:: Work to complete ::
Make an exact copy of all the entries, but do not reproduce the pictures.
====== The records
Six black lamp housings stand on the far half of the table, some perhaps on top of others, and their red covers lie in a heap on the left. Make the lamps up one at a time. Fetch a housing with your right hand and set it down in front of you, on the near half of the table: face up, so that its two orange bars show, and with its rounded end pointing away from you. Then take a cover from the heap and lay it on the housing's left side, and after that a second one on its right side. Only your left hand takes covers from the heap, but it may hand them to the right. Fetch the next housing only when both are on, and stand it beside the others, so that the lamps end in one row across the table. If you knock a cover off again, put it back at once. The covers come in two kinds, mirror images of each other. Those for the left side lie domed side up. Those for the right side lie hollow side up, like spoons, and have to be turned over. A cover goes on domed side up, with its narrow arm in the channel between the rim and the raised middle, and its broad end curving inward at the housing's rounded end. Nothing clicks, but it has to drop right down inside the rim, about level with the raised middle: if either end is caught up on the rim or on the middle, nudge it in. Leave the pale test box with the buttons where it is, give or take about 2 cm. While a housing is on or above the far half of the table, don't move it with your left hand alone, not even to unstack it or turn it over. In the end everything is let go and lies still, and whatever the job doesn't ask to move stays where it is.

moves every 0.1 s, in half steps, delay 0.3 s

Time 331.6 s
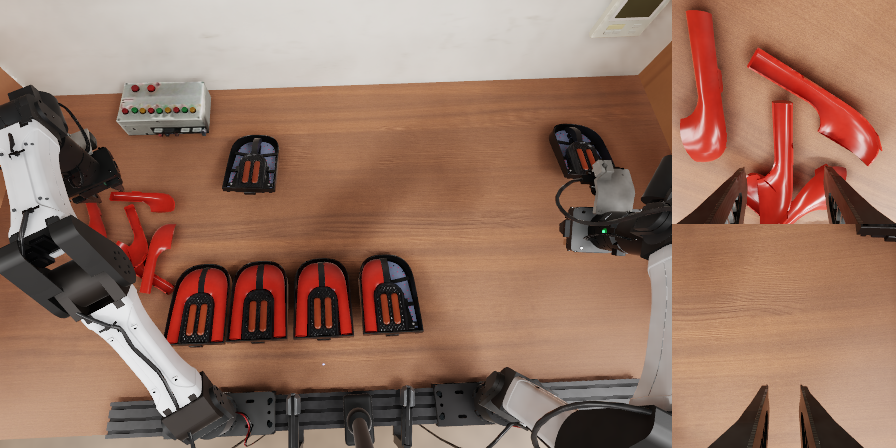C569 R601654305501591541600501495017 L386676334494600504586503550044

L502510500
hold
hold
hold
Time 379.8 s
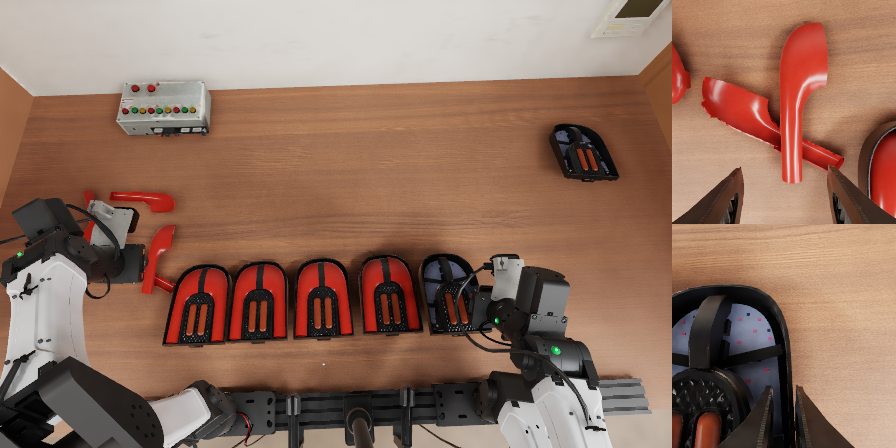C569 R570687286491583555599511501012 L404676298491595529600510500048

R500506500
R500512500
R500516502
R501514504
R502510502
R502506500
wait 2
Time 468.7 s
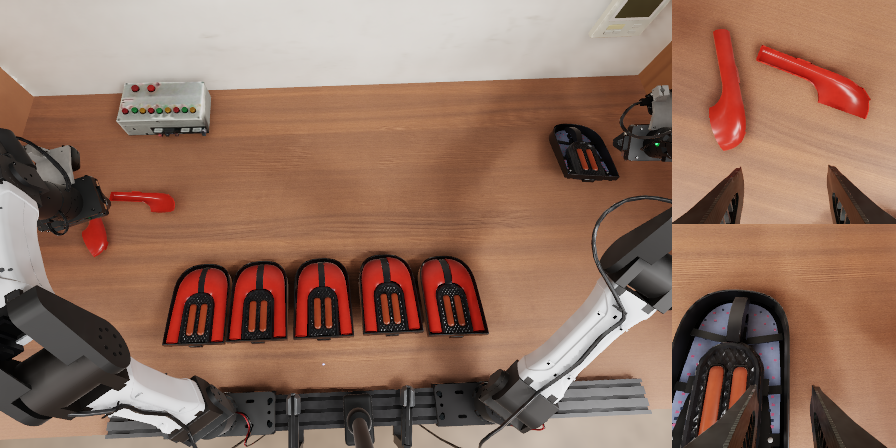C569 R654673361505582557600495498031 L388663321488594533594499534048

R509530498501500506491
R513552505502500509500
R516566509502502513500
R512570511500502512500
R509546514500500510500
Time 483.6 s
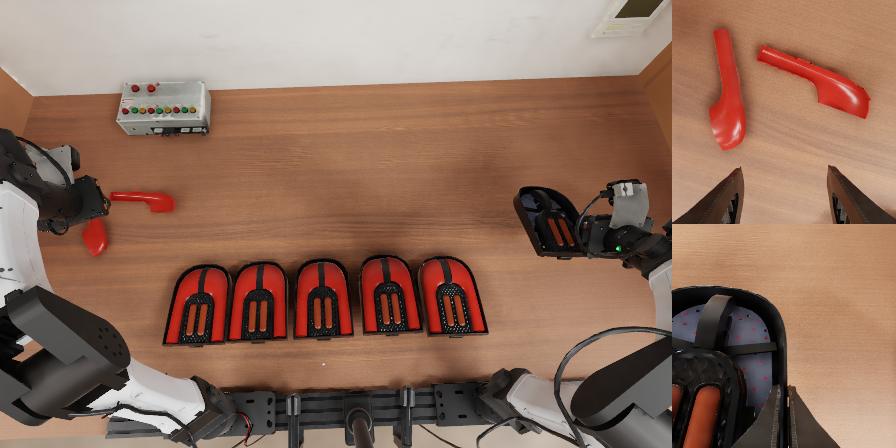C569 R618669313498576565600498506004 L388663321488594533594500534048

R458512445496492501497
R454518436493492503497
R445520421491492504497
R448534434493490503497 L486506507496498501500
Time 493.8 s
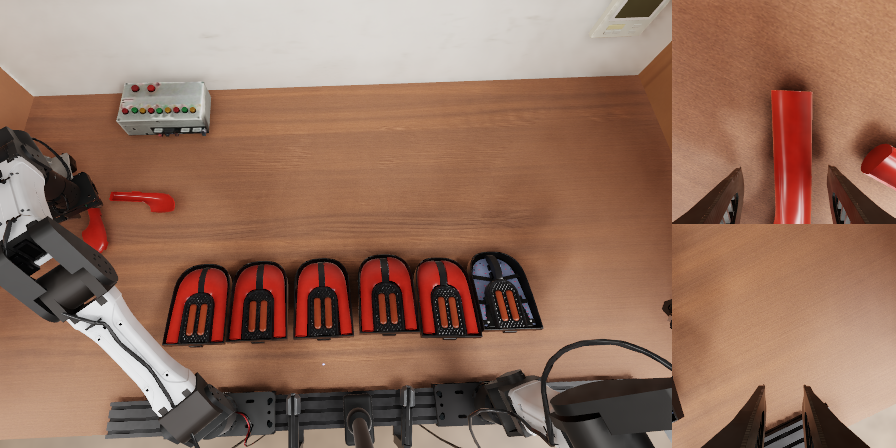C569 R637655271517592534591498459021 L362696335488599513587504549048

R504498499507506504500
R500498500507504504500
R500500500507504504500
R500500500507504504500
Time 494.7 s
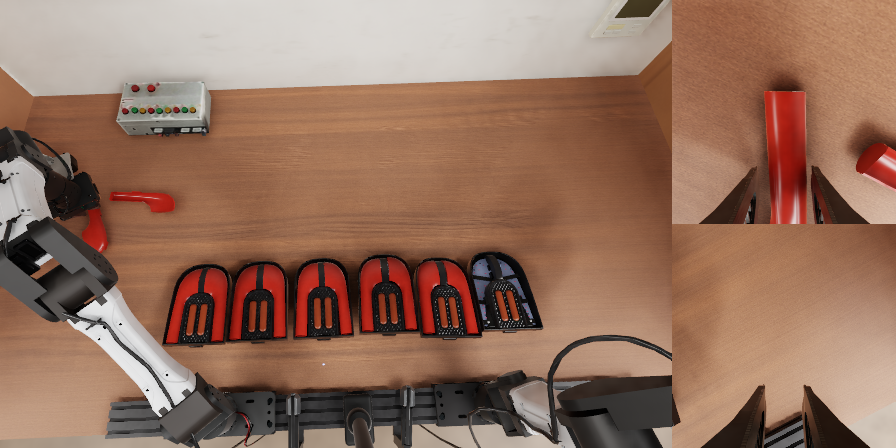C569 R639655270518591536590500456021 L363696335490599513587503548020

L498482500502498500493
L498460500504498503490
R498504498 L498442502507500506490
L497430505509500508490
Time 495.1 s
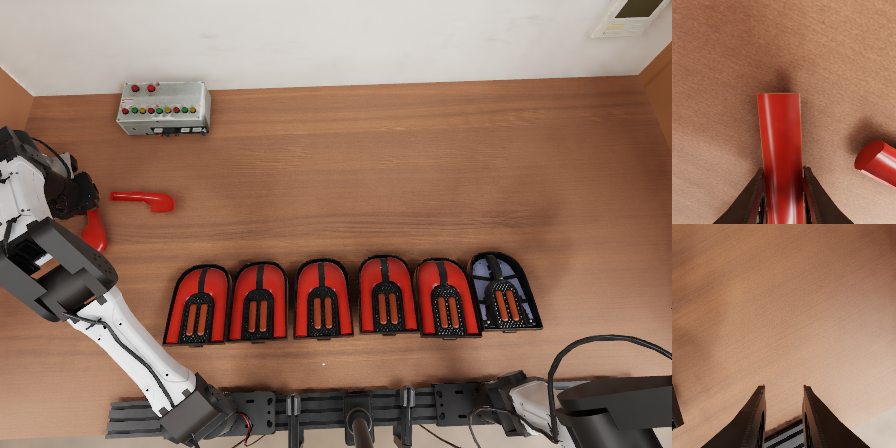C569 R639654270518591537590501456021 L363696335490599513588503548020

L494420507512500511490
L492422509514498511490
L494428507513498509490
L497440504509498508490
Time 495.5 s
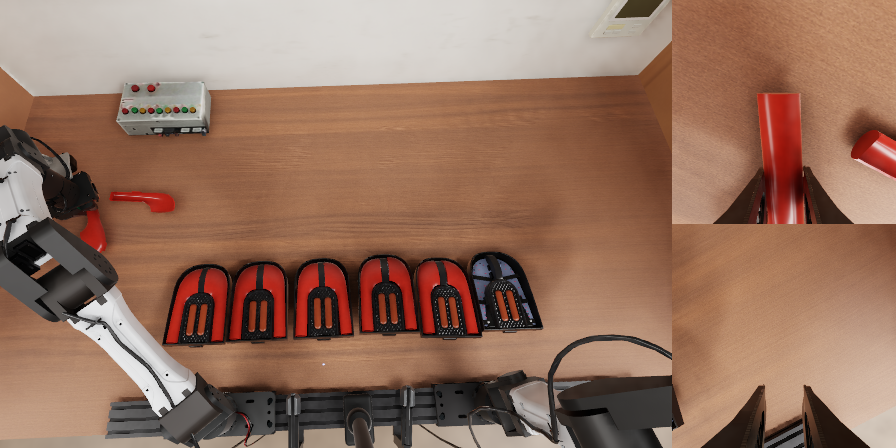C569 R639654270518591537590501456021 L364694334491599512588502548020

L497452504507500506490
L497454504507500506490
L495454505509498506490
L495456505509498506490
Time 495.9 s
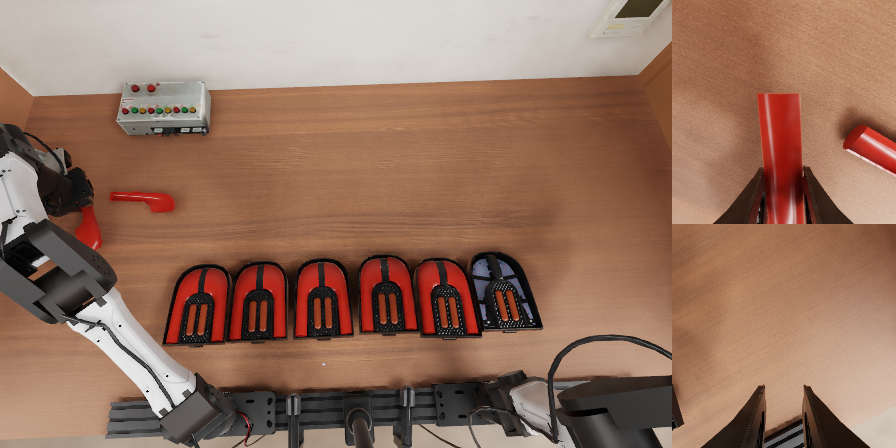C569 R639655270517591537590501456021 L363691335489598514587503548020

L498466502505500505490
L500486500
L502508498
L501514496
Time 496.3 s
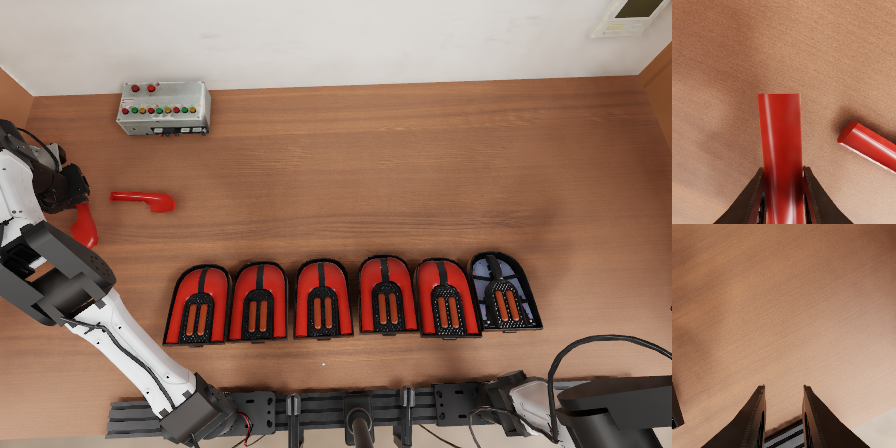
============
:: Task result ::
Six black lamp housings stand on the far half of the table, some perhaps on top of others, and their red covers lie in a heap on the left. Make the lamps up one at a time. Fetch a housing with your right hand and set it down in front of you, on the near half of the table: face up, so that its two orange bars show, and with its rounded end pointing away from you. Then take a cover from the heap and lay it on the housing's left side, and after that a second one on its right side. Only your left hand takes covers from the heap, but it may hand them to the right. Fetch the next housing only when both are on, and stand it beside the others, so that the lamps end in one row across the table. If you knock a cover off again, put it back at once. The covers come in two kinds, mirror images of each other. Those for the left side lie domed side up. Those for the right side lie hollow side up, like spoons, and have to be turned over. A cover goes on domed side up, with its narrow arm in the channel between the rim and the raised middle, and its broad end curving inward at the housing's rounded end. Nothing clicks, but it has to drop right down inside the rim, about level with the raised middle: if either end is caught up on the rim or on the middle, nudge it in. Leave the pale test box with the buttons where it is, give or take about 2 cm. While a housing is on or above the far half of the table, don't move it with your left hand alone, not even to unstack it or turn it over. In the end everything is let go and lies still, and whatever the job doesn't ask to move stays where it is.

moves every 0.1 s, in half steps, delay 0.3 s

Time 331.6 s
C569 R601654305501591541600501495017 L386676334494600504586503550044

L502510500
hold
hold
hold
Time 379.8 s
C569 R570687286491583555599511501012 L404676298491595529600510500048

R500506500
R500512500
R500516502
R501514504
R502510502
R502506500
wait 2
Time 468.7 s
C569 R654673361505582557600495498031 L388663321488594533594499534048

R509530498501500506491
R513552505502500509500
R516566509502502513500
R512570511500502512500
R509546514500500510500
Time 483.6 s
C569 R618669313498576565600498506004 L388663321488594533594500534048

R458512445496492501497
R454518436493492503497
R445520421491492504497
R448534434493490503497 L486506507496498501500
Time 493.8 s
C569 R637655271517592534591498459021 L362696335488599513587504549048

R504498499507506504500
R500498500507504504500
R500500500507504504500
R500500500507504504500
Time 494.7 s
C569 R639655270518591536590500456021 L363696335490599513587503548020

L498482500502498500493
L498460500504498503490
R498504498 L498442502507500506490
L497430505509500508490
Time 495.1 s
C569 R639654270518591537590501456021 L363696335490599513588503548020

L494420507512500511490
L492422509514498511490
L494428507513498509490
L497440504509498508490
Time 495.5 s
C569 R639654270518591537590501456021 L364694334491599512588502548020

L497452504507500506490
L497454504507500506490
L495454505509498506490
L495456505509498506490
Time 495.9 s
C569 R639655270517591537590501456021 L363691335489598514587503548020

L498466502505500505490
L500486500
L502508498
L501514496
Time 496.3 s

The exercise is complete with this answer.